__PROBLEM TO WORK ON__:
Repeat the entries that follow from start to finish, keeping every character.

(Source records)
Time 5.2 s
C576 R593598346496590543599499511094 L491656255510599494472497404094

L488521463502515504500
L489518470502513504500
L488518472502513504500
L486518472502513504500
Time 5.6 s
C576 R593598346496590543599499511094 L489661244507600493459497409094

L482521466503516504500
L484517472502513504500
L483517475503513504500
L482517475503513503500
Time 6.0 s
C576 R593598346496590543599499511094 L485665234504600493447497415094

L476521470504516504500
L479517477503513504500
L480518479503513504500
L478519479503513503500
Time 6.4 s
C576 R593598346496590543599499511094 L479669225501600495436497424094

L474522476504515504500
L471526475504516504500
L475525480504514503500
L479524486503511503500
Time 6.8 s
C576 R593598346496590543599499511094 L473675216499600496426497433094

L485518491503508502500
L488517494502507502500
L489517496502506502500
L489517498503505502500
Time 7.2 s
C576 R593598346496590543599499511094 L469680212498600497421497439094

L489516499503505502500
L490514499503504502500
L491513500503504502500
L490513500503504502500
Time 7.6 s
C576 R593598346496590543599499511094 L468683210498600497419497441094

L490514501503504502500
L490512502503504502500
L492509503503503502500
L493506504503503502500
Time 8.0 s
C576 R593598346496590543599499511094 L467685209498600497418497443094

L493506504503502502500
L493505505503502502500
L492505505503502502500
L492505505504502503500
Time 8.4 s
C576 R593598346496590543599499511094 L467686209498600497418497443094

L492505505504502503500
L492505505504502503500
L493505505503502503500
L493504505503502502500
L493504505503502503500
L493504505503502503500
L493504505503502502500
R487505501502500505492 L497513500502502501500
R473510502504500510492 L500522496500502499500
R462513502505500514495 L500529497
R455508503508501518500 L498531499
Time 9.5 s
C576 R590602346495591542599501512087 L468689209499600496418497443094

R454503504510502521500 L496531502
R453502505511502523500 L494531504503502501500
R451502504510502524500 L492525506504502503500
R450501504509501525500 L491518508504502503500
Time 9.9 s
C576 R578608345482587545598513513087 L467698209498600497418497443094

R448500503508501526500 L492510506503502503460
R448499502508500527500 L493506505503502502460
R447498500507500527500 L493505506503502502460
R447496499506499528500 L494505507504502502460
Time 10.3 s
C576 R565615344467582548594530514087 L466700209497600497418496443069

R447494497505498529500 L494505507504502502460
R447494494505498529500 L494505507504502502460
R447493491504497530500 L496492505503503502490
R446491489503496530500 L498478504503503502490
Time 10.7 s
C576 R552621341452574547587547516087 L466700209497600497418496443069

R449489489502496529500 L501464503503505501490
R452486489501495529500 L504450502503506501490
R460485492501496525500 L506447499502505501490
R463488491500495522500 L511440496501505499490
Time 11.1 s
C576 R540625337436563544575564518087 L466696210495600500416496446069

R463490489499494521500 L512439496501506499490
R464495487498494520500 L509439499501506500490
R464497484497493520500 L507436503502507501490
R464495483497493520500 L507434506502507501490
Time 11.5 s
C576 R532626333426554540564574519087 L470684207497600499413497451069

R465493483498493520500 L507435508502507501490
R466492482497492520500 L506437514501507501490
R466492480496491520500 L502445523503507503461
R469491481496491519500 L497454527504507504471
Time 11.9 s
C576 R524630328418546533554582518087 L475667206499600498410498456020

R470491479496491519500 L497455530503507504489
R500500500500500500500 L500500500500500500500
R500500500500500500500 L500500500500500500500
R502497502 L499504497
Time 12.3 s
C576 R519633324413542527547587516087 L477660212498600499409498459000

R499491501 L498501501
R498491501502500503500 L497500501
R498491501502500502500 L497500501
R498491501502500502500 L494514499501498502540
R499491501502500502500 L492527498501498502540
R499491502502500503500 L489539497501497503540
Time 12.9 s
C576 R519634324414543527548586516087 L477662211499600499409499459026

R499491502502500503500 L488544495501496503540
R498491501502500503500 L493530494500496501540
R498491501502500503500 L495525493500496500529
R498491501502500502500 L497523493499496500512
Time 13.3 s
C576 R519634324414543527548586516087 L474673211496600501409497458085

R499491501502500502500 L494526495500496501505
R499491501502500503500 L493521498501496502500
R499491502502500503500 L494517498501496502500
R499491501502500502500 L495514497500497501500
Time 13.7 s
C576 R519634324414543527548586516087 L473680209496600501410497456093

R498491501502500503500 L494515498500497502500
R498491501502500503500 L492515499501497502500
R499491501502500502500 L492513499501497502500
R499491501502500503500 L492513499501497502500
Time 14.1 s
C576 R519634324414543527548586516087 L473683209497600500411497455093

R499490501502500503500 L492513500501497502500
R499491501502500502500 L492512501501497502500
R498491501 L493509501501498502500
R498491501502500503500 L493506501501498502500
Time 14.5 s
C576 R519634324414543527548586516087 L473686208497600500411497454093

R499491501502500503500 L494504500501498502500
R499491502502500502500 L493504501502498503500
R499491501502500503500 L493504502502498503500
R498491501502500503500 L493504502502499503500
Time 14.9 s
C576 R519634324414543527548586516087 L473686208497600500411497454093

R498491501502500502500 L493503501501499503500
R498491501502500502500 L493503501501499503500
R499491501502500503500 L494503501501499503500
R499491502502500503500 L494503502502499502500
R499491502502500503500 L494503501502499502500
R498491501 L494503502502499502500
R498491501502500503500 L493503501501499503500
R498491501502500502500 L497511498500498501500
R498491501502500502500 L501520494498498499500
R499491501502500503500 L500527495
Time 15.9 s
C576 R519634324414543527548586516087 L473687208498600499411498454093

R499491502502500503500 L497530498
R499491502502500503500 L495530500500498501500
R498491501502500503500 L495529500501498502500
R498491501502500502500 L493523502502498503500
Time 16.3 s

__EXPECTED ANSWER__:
Time 5.2 s
C576 R593598346496590543599499511094 L491656255510599494472497404094

L488521463502515504500
L489518470502513504500
L488518472502513504500
L486518472502513504500
Time 5.6 s
C576 R593598346496590543599499511094 L489661244507600493459497409094

L482521466503516504500
L484517472502513504500
L483517475503513504500
L482517475503513503500
Time 6.0 s
C576 R593598346496590543599499511094 L485665234504600493447497415094

L476521470504516504500
L479517477503513504500
L480518479503513504500
L478519479503513503500
Time 6.4 s
C576 R593598346496590543599499511094 L479669225501600495436497424094

L474522476504515504500
L471526475504516504500
L475525480504514503500
L479524486503511503500
Time 6.8 s
C576 R593598346496590543599499511094 L473675216499600496426497433094

L485518491503508502500
L488517494502507502500
L489517496502506502500
L489517498503505502500
Time 7.2 s
C576 R593598346496590543599499511094 L469680212498600497421497439094

L489516499503505502500
L490514499503504502500
L491513500503504502500
L490513500503504502500
Time 7.6 s
C576 R593598346496590543599499511094 L468683210498600497419497441094

L490514501503504502500
L490512502503504502500
L492509503503503502500
L493506504503503502500
Time 8.0 s
C576 R593598346496590543599499511094 L467685209498600497418497443094

L493506504503502502500
L493505505503502502500
L492505505503502502500
L492505505504502503500
Time 8.4 s
C576 R593598346496590543599499511094 L467686209498600497418497443094

L492505505504502503500
L492505505504502503500
L493505505503502503500
L493504505503502502500
L493504505503502503500
L493504505503502503500
L493504505503502502500
R487505501502500505492 L497513500502502501500
R473510502504500510492 L500522496500502499500
R462513502505500514495 L500529497
R455508503508501518500 L498531499
Time 9.5 s
C576 R590602346495591542599501512087 L468689209499600496418497443094

R454503504510502521500 L496531502
R453502505511502523500 L494531504503502501500
R451502504510502524500 L492525506504502503500
R450501504509501525500 L491518508504502503500
Time 9.9 s
C576 R578608345482587545598513513087 L467698209498600497418497443094

R448500503508501526500 L492510506503502503460
R448499502508500527500 L493506505503502502460
R447498500507500527500 L493505506503502502460
R447496499506499528500 L494505507504502502460
Time 10.3 s
C576 R565615344467582548594530514087 L466700209497600497418496443069

R447494497505498529500 L494505507504502502460
R447494494505498529500 L494505507504502502460
R447493491504497530500 L496492505503503502490
R446491489503496530500 L498478504503503502490
Time 10.7 s
C576 R552621341452574547587547516087 L466700209497600497418496443069

R449489489502496529500 L501464503503505501490
R452486489501495529500 L504450502503506501490
R460485492501496525500 L506447499502505501490
R463488491500495522500 L511440496501505499490
Time 11.1 s
C576 R540625337436563544575564518087 L466696210495600500416496446069

R463490489499494521500 L512439496501506499490
R464495487498494520500 L509439499501506500490
R464497484497493520500 L507436503502507501490
R464495483497493520500 L507434506502507501490
Time 11.5 s
C576 R532626333426554540564574519087 L470684207497600499413497451069

R465493483498493520500 L507435508502507501490
R466492482497492520500 L506437514501507501490
R466492480496491520500 L502445523503507503461
R469491481496491519500 L497454527504507504471
Time 11.9 s
C576 R524630328418546533554582518087 L475667206499600498410498456020

R470491479496491519500 L497455530503507504489
R500500500500500500500 L500500500500500500500
R500500500500500500500 L500500500500500500500
R502497502 L499504497
Time 12.3 s
C576 R519633324413542527547587516087 L477660212498600499409498459000

R499491501 L498501501
R498491501502500503500 L497500501
R498491501502500502500 L497500501
R498491501502500502500 L494514499501498502540
R499491501502500502500 L492527498501498502540
R499491502502500503500 L489539497501497503540
Time 12.9 s
C576 R519634324414543527548586516087 L477662211499600499409499459026

R499491502502500503500 L488544495501496503540
R498491501502500503500 L493530494500496501540
R498491501502500503500 L495525493500496500529
R498491501502500502500 L497523493499496500512
Time 13.3 s
C576 R519634324414543527548586516087 L474673211496600501409497458085

R499491501502500502500 L494526495500496501505
R499491501502500503500 L493521498501496502500
R499491502502500503500 L494517498501496502500
R499491501502500502500 L495514497500497501500
Time 13.7 s
C576 R519634324414543527548586516087 L473680209496600501410497456093

R498491501502500503500 L494515498500497502500
R498491501502500503500 L492515499501497502500
R499491501502500502500 L492513499501497502500
R499491501502500503500 L492513499501497502500
Time 14.1 s
C576 R519634324414543527548586516087 L473683209497600500411497455093

R499490501502500503500 L492513500501497502500
R499491501502500502500 L492512501501497502500
R498491501 L493509501501498502500
R498491501502500503500 L493506501501498502500
Time 14.5 s
C576 R519634324414543527548586516087 L473686208497600500411497454093

R499491501502500503500 L494504500501498502500
R499491502502500502500 L493504501502498503500
R499491501502500503500 L493504502502498503500
R498491501502500503500 L493504502502499503500
Time 14.9 s
C576 R519634324414543527548586516087 L473686208497600500411497454093

R498491501502500502500 L493503501501499503500
R498491501502500502500 L493503501501499503500
R499491501502500503500 L494503501501499503500
R499491502502500503500 L494503502502499502500
R499491502502500503500 L494503501502499502500
R498491501 L494503502502499502500
R498491501502500503500 L493503501501499503500
R498491501502500502500 L497511498500498501500
R498491501502500502500 L501520494498498499500
R499491501502500503500 L500527495
Time 15.9 s
C576 R519634324414543527548586516087 L473687208498600499411498454093

R499491502502500503500 L497530498
R499491502502500503500 L495530500500498501500
R498491501502500503500 L495529500501498502500
R498491501502500502500 L493523502502498503500
Time 16.3 s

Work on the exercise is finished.